Honestly, Cassandra's Jepsen didn't set a high bar: https://aphyr.com/posts/294-...

cbsmith · on Sept 23, 2015

Except that problem has been largely addressed now.

saurik · on Sept 23, 2015

I really really really want to see Aphyr attack the patched version to see if he thinks the fix actually worked.

gegtik · on Sept 23, 2015

Datastax is presenting on the topic at their Summit on thursday http://cassandrasummit-datastax.com/agenda/testing-cassandra...

sargun · on Sept 23, 2015

How so? The fundamental flaw was using timestamps.

acconsta · on Sept 23, 2015

Right, I should add that it was two years ago. My point is that the age of a project has nothing to do with the correctness of its Paxos implementation.

cbsmith · on Sept 23, 2015

Jepsen's finding wasn't that there was a bug in Paxos. It was in how it handled conflicts.

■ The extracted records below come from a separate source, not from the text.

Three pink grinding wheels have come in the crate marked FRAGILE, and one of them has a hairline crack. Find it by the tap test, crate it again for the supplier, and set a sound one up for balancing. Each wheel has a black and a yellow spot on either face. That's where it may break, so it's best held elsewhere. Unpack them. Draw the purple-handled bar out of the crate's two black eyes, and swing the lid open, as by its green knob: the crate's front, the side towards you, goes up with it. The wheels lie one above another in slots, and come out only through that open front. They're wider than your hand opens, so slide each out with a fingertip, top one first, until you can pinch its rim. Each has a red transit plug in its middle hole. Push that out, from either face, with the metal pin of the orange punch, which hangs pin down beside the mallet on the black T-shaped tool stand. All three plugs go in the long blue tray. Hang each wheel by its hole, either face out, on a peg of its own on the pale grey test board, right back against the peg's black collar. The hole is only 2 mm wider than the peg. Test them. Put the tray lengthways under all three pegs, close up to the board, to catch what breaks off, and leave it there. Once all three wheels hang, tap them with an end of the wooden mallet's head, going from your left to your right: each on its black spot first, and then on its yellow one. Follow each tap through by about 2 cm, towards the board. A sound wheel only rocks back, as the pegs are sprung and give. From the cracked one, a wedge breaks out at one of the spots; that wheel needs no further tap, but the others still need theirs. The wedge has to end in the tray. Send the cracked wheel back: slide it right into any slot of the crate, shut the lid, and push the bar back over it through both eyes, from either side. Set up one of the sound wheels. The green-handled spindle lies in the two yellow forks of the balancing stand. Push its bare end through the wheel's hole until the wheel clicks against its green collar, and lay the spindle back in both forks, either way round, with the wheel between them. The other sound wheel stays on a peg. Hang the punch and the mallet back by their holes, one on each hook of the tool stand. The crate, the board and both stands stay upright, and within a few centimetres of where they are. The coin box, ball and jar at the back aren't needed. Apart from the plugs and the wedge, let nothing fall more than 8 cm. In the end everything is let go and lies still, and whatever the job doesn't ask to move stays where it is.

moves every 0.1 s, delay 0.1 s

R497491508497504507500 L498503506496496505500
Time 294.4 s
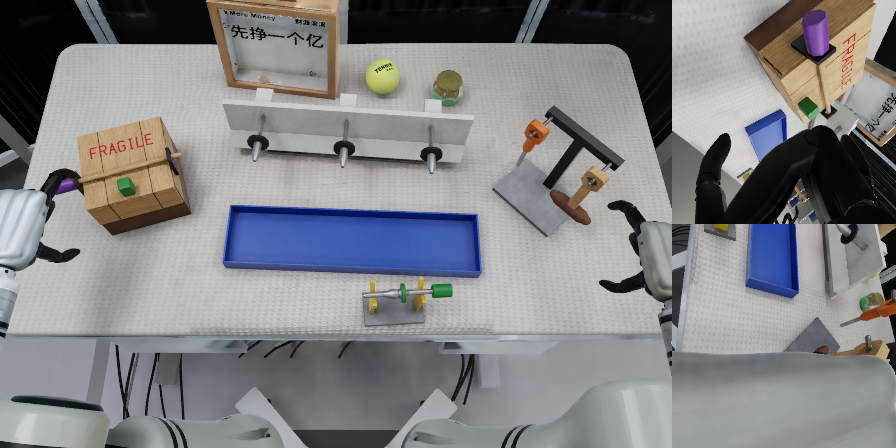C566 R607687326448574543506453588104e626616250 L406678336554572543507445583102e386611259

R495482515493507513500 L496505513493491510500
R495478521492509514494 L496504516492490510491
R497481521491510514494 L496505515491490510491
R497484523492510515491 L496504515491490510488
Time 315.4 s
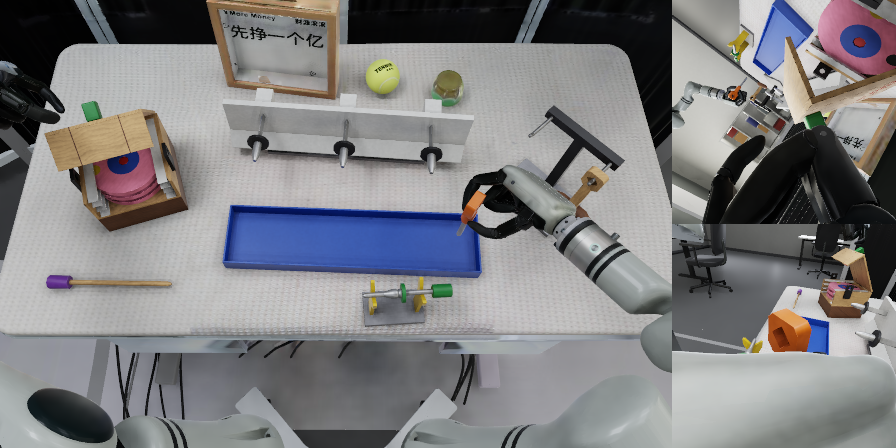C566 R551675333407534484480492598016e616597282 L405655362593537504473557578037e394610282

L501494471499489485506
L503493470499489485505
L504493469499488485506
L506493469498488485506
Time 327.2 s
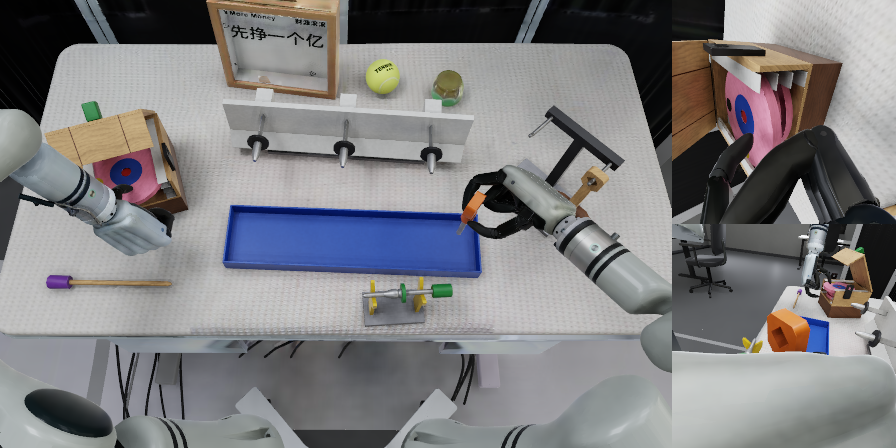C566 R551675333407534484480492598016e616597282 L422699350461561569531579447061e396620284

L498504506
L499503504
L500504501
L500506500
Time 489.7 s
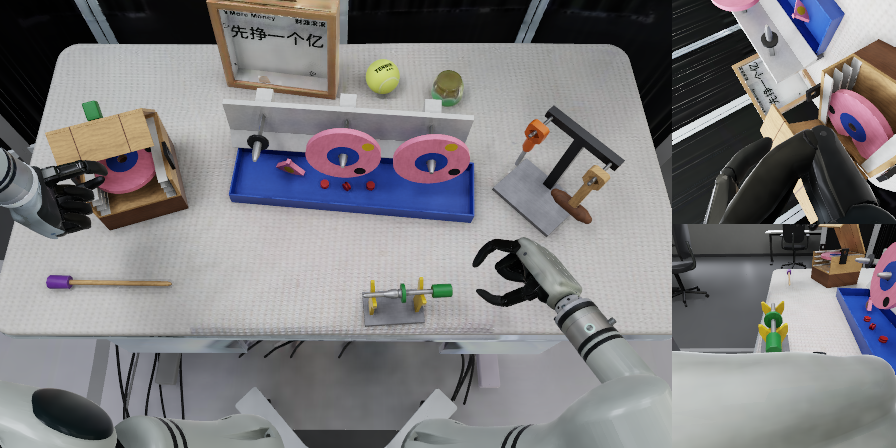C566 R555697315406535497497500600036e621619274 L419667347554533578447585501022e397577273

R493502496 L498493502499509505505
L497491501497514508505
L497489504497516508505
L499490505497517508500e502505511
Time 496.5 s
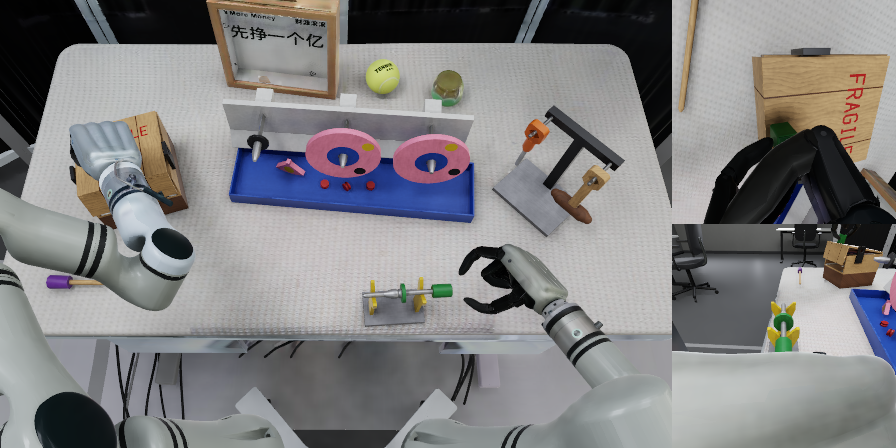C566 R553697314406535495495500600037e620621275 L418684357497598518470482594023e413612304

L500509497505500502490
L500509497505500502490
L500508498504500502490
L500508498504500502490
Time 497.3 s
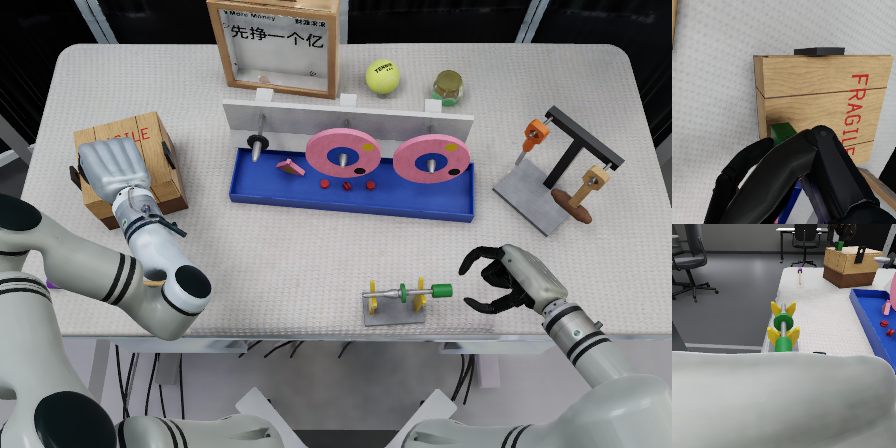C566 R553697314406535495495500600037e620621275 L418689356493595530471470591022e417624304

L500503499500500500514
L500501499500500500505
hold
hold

acconsta · on Sept 23, 2015

"So you confer with DataStax for a while, and they manage to reproduce and fix the bug: #6029 (Lightweight transactions race render primary key useless), and #5985 (Paxos replay of in progress update is incorrect). You start building patched versions of Cassandra."

"Cassandra lightweight transactions are not even close to correct. Depending on throughput, they may drop anywhere from 1-5% of acknowledged writes–and this doesn’t even require a network partition to demonstrate. It’s just a broken implementation of Paxos. In addition to the deadlock bug, these Jepsen tests revealed #6012 (Cassandra may accept multiple proposals for a single Paxos round) and #6013 (unnecessarily high false negative probabilities)."

That's four bugs independent of the conflict resolution issue.

cbsmith · on Sept 23, 2015

Oh LWT's are a mess, indeed. Thankfully, you don't normally need them.